The influence of alcohol outlet density and advertising on youth drinking in urban Tanzania
Despite the detrimental effects of alcohol on adolescent health, high rates of alcohol use are reported among Tanzanian youth. The researchers conducted systematic community mapping and participatory group activities with 177 adolescents in Dar es Salaam to explore how alcohol outlet density and advertising may contribute to adolescent alcohol use in urban Tanzania.
Findings revealed a high density of alcohol-selling outlets and outdoor advertisements. The abundance of alcohol-related cues, including their close proximity to places where youth congregate, may facilitate and increase adolescent alcohol use in Tanzania.
Participants recommended several changes to the alcohol environment to reduce adolescent alcohol use.
Structural interventions that reduce adolescents’ access and exposure to alcohol are needed in Tanzania.
Our study participants concur that instead of focusing on individual behaviors and consumption patterns, community zoning to restrict the number of alcohol-selling outlets per area have the potential to reduce alcohol use among adolescents in Tanzania,” said Marni Sommer, DrPH, RN, associate professor of Sociomedical Sciences at Columbia Mailman School.
- High density of alcohol outlets in Dar es Salaam facilitates adolescent alcohol use.
- Alcohol advertisements and other marketing strategies are very salient with youth.

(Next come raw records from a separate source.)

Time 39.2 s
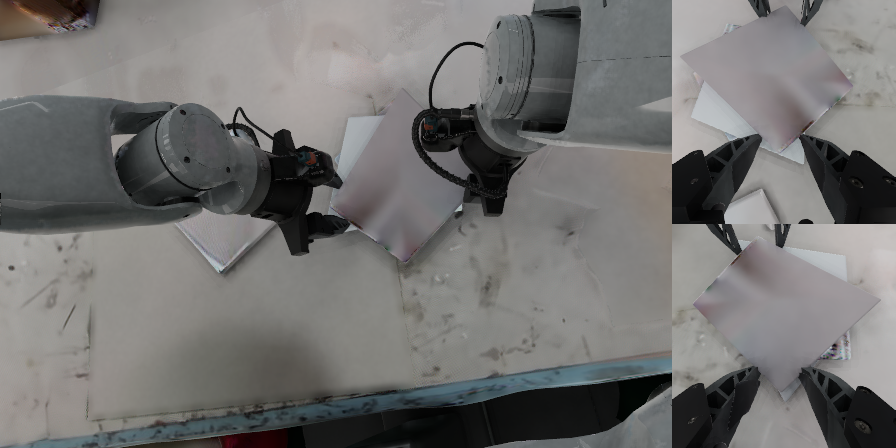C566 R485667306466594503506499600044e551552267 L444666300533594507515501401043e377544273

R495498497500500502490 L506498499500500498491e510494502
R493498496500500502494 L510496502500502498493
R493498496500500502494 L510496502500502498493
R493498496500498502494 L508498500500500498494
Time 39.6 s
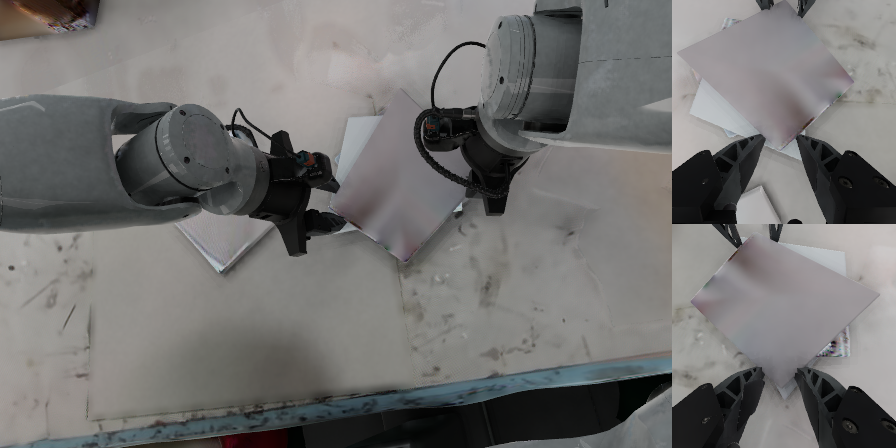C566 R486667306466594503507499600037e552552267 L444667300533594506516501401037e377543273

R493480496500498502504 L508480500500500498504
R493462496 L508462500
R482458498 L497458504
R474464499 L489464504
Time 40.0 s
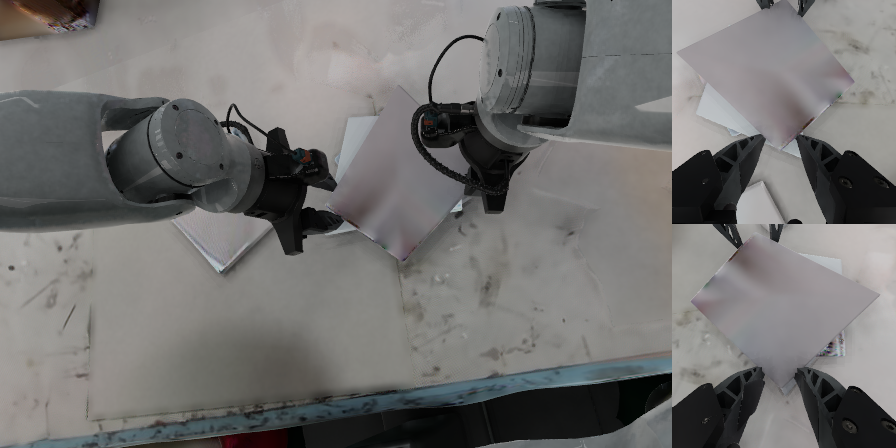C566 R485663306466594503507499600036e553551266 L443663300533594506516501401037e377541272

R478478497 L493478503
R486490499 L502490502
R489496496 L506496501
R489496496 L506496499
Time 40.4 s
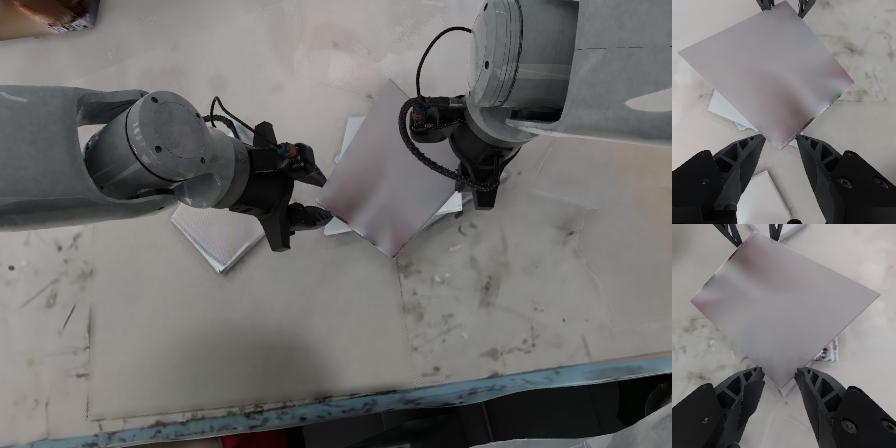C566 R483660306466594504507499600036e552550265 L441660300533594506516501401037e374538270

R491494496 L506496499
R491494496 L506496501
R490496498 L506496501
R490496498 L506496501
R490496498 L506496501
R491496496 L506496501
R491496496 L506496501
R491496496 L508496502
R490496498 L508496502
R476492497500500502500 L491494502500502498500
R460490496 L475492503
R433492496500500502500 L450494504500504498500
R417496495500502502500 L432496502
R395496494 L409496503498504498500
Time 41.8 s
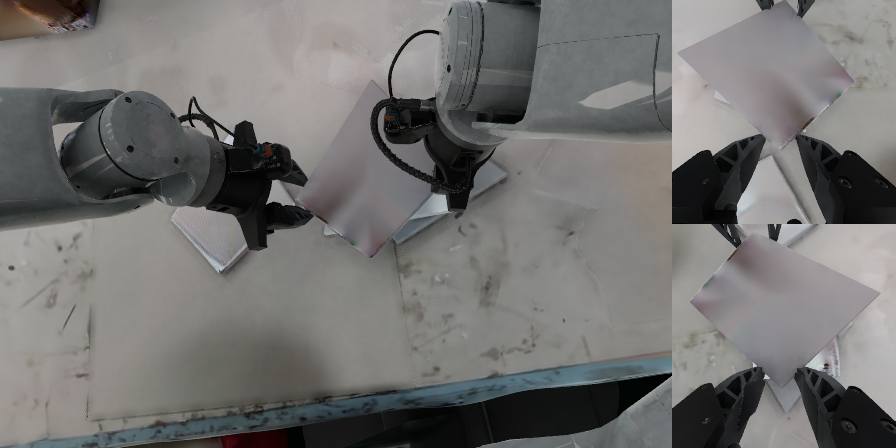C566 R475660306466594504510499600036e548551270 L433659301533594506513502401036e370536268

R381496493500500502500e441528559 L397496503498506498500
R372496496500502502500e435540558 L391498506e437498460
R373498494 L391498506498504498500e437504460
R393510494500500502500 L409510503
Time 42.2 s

- Adolescent participants’ responses corroborated community mapping findings.
- Participants’ proposed changes to the alcohol environment may curb youth alcohol use.
- Participants’ suggestions align with globally recommended structural interventions.
Strong national efforts that regulate all forms of alcohol advertising and marketing in Tanzania will counter aggressive marketing campaigns that target adolescents and normalize alcohol use.
The high density of alcohol-selling venues in the areas we investigated makes alcohol readily available to youth,” said Marni Sommer, DrPH, RN, associate professor of Sociomedical Sciences at Columbia Mailman School, per EurekAlert.